Glucose Rapid Spray – quick glucose to delay a low

UnknownHelps delay or defray a low blood sugar incident

Glucose Rapid Spray was one of my finds at the American Association of Diabetes Educators’ (AADE) Conference a few weeks ago as I ambled through the Exhibition Hall. I think it’s a most innovative product that offers three distinct advantages–it provides what it says “rapid glucose delivery” with quick absorption through the surface of your inner cheeks. It offers great portability as its tiny size fits in the palm of your hand, and, it can delay and possibly deflect a low. My only word of caution, however, since we all react to things diabetes differently, is if you give it a try, since it’s uncertain just how many sprays will lift your blood sugar how far, test your blood sugar response over an hour after using, to see how your body reacts. The directions call for 5-10 sprays but you may require more, or less. Also, it’s not marketed as an emergency remedy but a way to keep your blood sugar from dropping like a stone before you can treat it.

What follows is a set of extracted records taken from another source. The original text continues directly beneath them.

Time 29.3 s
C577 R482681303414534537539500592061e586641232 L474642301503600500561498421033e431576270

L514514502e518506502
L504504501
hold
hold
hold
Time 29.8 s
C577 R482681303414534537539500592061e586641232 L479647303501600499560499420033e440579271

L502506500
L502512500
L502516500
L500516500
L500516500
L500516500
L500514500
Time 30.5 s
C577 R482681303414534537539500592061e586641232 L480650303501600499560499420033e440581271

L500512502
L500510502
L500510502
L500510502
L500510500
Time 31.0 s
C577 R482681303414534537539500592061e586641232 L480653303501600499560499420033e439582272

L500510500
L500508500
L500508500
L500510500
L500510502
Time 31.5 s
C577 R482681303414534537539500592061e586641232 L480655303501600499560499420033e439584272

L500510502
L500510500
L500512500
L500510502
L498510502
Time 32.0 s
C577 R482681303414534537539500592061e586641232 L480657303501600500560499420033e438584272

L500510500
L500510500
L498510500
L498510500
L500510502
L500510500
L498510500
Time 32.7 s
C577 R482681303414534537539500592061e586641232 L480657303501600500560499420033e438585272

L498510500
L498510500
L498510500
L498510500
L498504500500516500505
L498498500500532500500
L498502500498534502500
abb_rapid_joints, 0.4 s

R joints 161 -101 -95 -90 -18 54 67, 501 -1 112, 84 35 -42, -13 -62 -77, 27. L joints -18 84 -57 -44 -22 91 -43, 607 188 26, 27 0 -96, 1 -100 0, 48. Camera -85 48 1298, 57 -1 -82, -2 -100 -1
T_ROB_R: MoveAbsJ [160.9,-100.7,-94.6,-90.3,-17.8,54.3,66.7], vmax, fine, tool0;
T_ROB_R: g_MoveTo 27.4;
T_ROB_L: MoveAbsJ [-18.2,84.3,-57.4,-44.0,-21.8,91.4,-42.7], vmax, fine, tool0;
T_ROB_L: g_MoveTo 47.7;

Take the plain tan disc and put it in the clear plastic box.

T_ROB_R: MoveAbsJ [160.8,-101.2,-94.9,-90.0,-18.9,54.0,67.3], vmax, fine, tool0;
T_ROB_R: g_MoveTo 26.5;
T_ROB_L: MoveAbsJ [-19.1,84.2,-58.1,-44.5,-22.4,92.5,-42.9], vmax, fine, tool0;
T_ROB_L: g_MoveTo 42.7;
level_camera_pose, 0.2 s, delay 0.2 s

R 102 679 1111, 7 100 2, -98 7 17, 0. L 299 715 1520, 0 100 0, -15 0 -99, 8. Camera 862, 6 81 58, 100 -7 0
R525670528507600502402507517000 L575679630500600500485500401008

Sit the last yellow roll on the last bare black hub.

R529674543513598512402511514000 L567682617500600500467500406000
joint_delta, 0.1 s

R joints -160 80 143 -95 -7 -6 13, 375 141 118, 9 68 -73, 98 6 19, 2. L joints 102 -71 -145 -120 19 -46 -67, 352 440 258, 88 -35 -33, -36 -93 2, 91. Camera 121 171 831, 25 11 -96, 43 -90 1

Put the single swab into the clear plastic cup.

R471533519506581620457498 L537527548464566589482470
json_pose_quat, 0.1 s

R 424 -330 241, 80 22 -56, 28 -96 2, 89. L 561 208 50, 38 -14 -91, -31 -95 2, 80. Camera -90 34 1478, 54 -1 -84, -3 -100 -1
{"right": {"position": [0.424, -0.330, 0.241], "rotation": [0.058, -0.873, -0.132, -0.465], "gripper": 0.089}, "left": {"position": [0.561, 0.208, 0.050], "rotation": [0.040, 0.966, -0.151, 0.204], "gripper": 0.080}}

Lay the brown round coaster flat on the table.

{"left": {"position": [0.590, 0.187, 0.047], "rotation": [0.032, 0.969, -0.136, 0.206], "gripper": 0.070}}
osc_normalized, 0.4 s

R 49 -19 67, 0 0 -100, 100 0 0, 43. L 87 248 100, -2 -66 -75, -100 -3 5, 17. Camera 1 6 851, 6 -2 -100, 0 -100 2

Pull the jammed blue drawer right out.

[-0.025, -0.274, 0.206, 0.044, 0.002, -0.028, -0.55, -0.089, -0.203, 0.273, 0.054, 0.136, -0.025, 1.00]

My unexpected test of Glucose Rapid Spray occurred the other day when I took my usual one hour walk around my local park and returned at 11 AM with a blood sugar of 50. Great, I said, now I can try out Glucose Rapid Spray! The label directs you to spray 5 to 10 sprays into your mouth directed to your cheek and repeat as desired. So I sprayed 5 sprays into each cheek. While I have the orange flavored version, it also comes in raspberry, the taste is strong, and almost simultaneously sweet and slightly bitter.

I checked my blood sugar fifteen minutes later and it had lifted me to 60. Not bad I thought, but wanting to see what would happen over a bit more time I tested my blood sugar again in another fifteen minutes, now 30 minutes from my initial blood sugar of 50. I was 53. I had risen to 60 and then dropped to 53. Obviously I needed more than 10 sprays to lift me higher. As the directions instruct, I could have sprayed several more mists, but I opted since I was already home to chomp on some glucose tabs.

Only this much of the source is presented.